Figure 3: Qualitative task splits for N=2/N=3 agents; distinct roles and division of labor emerge naturally.
Figure 4: Analysis of agent cooking time, prep-step role assignment, and walking distance splits, highlighting emergent collaborative behaviors.
Implications and Theoretical/Practical Significance
The formulated N-Body Problem pushes video understanding from passive temporal segmentation toward generative simulation of plausible multi-agent collaboration, grounded in explicit physical and logical constraints. The findings quantitatively demonstrate that advanced VLMs—when carefully prompted—can synthesize feasible parallel execution plans from single-user demonstrations, opening new horizons for generalizing from human activity traces.

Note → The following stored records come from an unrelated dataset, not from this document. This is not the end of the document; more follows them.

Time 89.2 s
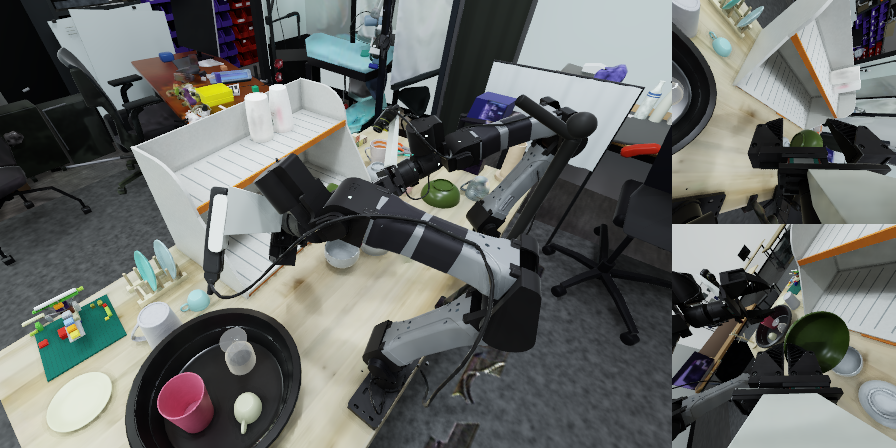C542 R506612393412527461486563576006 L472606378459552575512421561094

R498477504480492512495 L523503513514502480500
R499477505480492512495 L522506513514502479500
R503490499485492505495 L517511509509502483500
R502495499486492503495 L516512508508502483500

Practically, this enables rapid prototyping for collaborative robotics, digital twins, and task planning agents in environments where annotated multi-agent data is scarce. The methodology is extensible to other structured environments (factory, healthcare, smart home) and robust to long-term, unscripted activities. Theoretically, the work suggests that prompt engineering, not just model training, is a critical bottleneck for unlocking spatial-temporal reasoning capabilities in multimodal foundation models.
Limitations and Future Directions
While the approach yields strong empirical improvements, some challenges remain: precise temporal alignment in multi-agent cooking (e.g., waiting for food), discovery of implicit procedural dependencies, robustness to higher values of N, and intrinsic spatial reasoning in VLMs without spatial prompts. Future research could focus on integrating explicit action graphs, unsupervised discovery of causal structure, or architectural enhancements that directly model agent-object-environment interactions without textual scaffolding. Evaluation techniques for real multi-agent execution (e.g., robotic agents) will be necessary for translation to embodied AI applications.
Figure 5: Speed-up versus collision rate trade-off visualized over diverse methods and spatial prompt variants.
Conclusion
This paper delivers a rigorous framework and empirical validation for the N-Body Problem, showing that with appropriate prompting, current VLMs can infer feasible, efficient multi-agent parallel executions from single-person egocentric video. The combination of new evaluation metrics, constraint-driven prompt engineering, and multi-modal reasoning sets a robust foundation for future research in agentic AI, collaborative planning, and human-centric video understanding (2512.11393).